What Is Irritable Bowel Syndrome?

Irritable bowel syndrome—or IBS—affects between 25 and 45 million Americans, most of which are women. IBS is a chronic gastrointestinal disorder characterized by symptoms affecting the gut and bowel. IBS symptoms include stomach discomfort and trouble with bowel habits—either going to the bathroom more often than normal or not enough, as well as experiencing a different type of stool. While IBS is not a life-threatening condition, it is a chronic condition that can affect how many people lead their lives.

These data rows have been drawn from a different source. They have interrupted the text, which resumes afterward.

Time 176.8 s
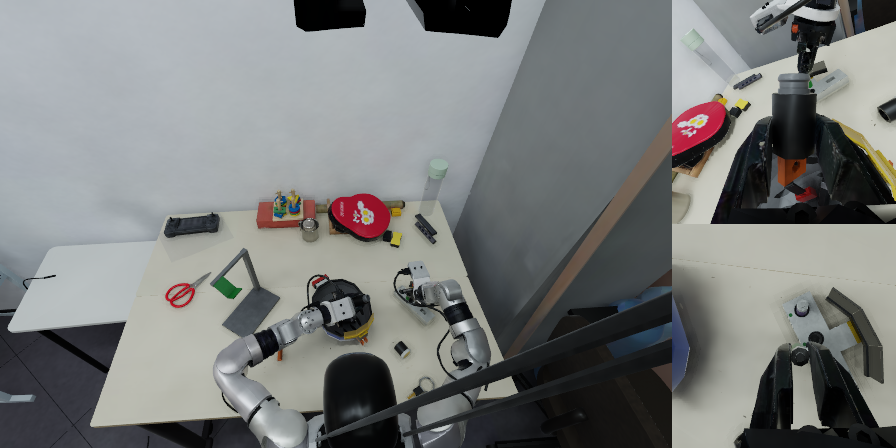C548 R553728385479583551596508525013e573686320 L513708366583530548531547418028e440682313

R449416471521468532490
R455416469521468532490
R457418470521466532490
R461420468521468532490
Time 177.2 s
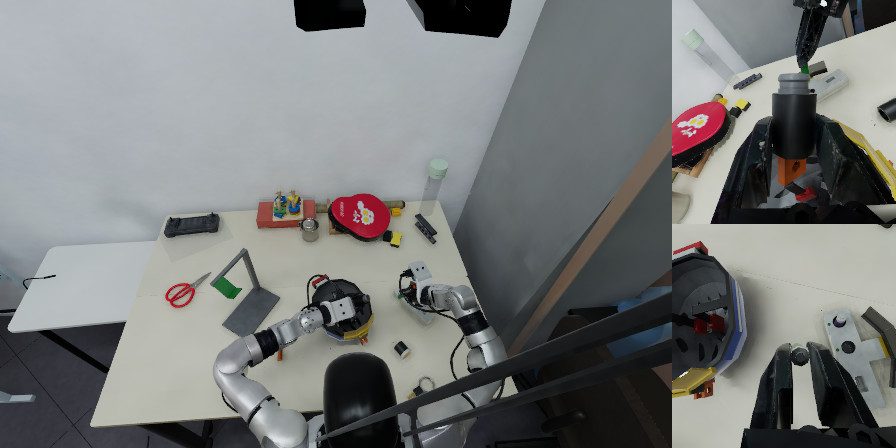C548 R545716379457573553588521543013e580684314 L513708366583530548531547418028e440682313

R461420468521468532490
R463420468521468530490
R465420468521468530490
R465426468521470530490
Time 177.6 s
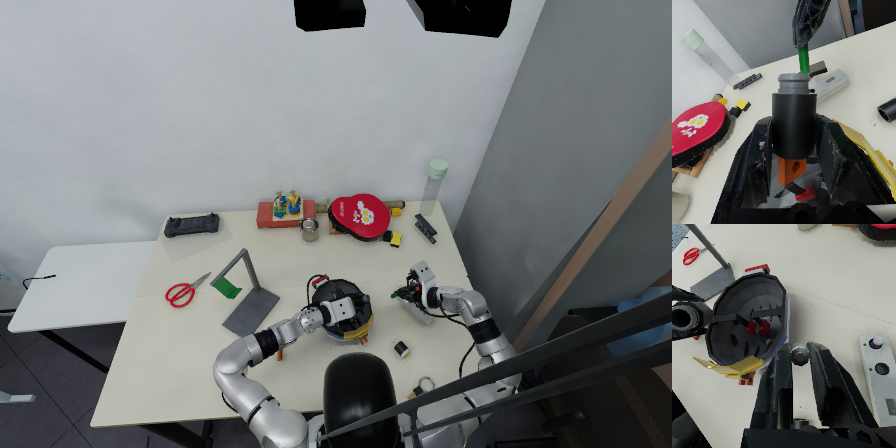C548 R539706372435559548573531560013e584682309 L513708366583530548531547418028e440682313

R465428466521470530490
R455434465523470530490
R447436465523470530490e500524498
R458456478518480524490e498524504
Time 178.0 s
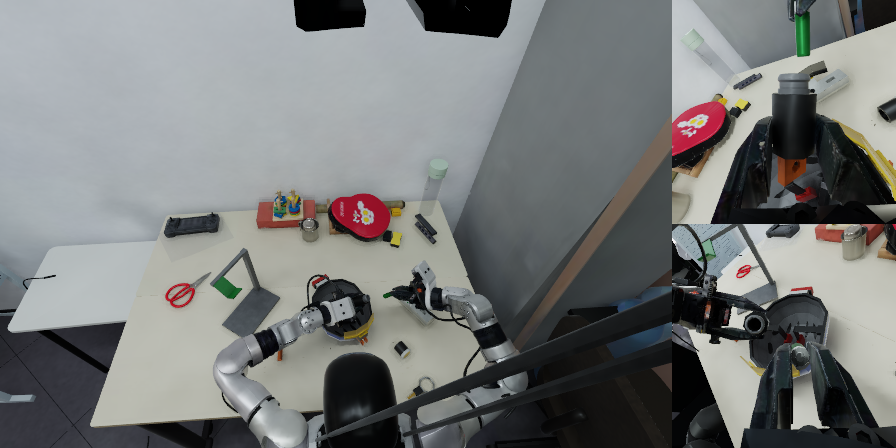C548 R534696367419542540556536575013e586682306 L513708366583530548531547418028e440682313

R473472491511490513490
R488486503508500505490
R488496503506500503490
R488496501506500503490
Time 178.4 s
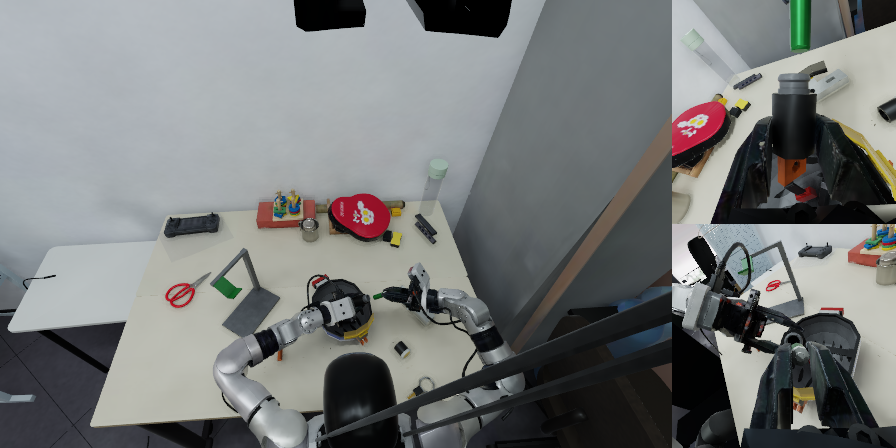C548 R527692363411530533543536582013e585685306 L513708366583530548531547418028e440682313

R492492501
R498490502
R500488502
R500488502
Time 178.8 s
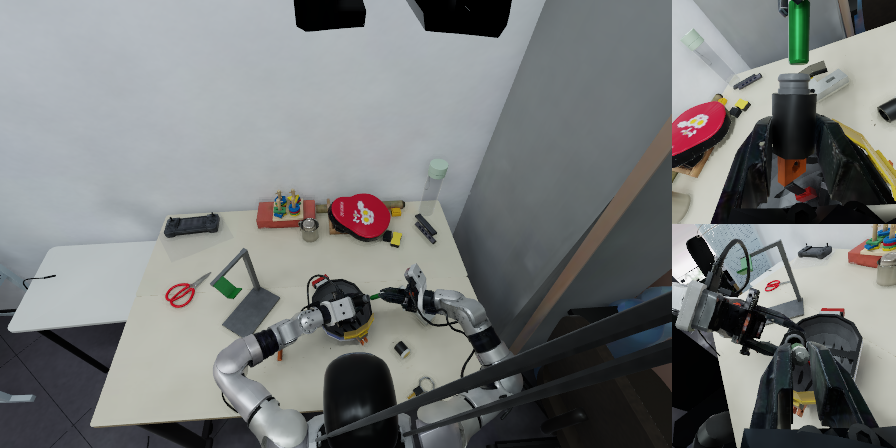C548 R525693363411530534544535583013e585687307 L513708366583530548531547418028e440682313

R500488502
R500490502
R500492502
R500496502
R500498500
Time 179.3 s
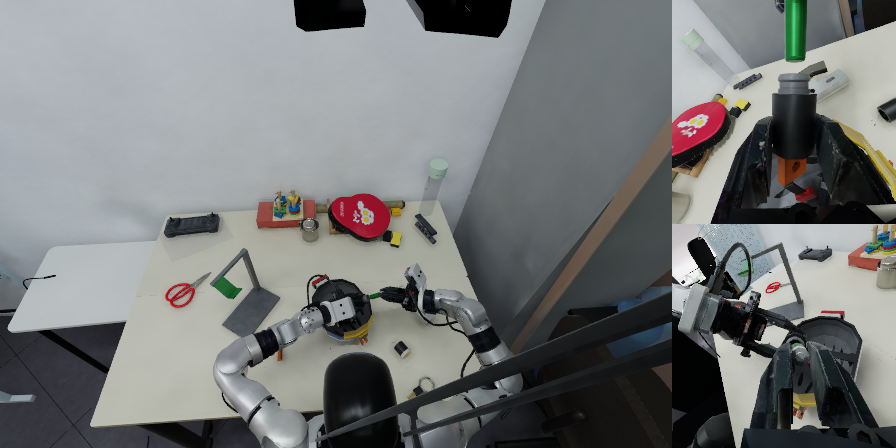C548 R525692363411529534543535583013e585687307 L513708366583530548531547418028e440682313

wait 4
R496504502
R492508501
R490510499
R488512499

Causes of Irritable Bowel Syndrome

While experts aren’t certain of the cause of IBS, studies suggest that the colon becomes hypersensitive and overreacts to normal stimuli. The bowl muscles spasm and contract, which can cause diarrhea or constipation. Others believe IBS occurs when bowel muscles fail to contract properly, affecting the movement of stool.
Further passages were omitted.